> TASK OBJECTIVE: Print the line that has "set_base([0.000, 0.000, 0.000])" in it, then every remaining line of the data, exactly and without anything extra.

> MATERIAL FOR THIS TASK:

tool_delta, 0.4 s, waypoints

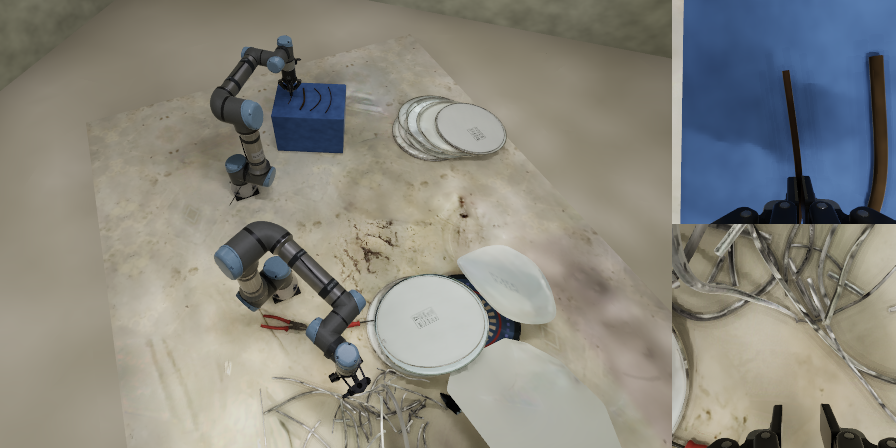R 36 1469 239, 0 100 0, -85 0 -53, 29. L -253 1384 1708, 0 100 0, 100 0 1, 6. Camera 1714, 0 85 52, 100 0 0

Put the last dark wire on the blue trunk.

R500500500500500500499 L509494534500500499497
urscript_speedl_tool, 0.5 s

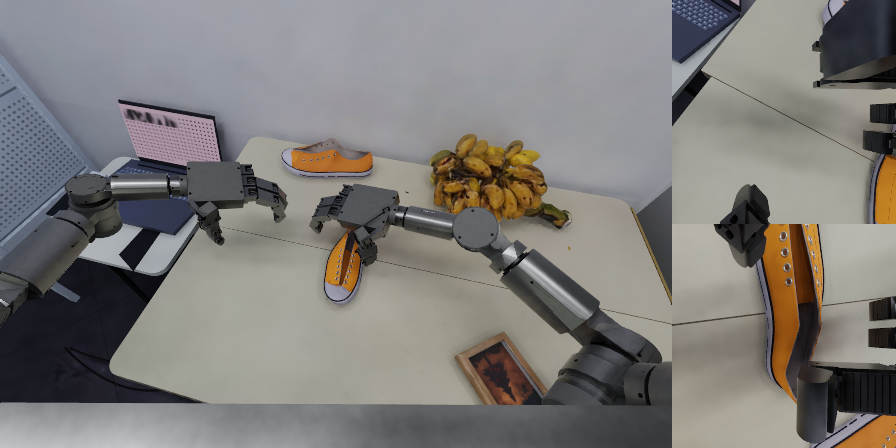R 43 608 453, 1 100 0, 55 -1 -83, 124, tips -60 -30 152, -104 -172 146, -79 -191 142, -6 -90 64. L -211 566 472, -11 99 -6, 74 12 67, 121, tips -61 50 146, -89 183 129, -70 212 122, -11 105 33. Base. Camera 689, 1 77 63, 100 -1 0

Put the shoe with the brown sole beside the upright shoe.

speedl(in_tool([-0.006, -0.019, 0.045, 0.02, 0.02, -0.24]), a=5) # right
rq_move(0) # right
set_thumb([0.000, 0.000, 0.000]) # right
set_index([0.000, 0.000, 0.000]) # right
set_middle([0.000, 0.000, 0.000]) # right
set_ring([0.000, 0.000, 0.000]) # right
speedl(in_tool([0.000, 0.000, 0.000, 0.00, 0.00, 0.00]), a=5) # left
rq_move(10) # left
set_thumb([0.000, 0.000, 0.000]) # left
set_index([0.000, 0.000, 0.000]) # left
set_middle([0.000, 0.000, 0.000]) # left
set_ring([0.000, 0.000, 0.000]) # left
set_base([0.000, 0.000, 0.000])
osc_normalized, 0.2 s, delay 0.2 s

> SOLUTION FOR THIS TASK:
set_base([0.000, 0.000, 0.000])
osc_normalized, 0.2 s, delay 0.2 s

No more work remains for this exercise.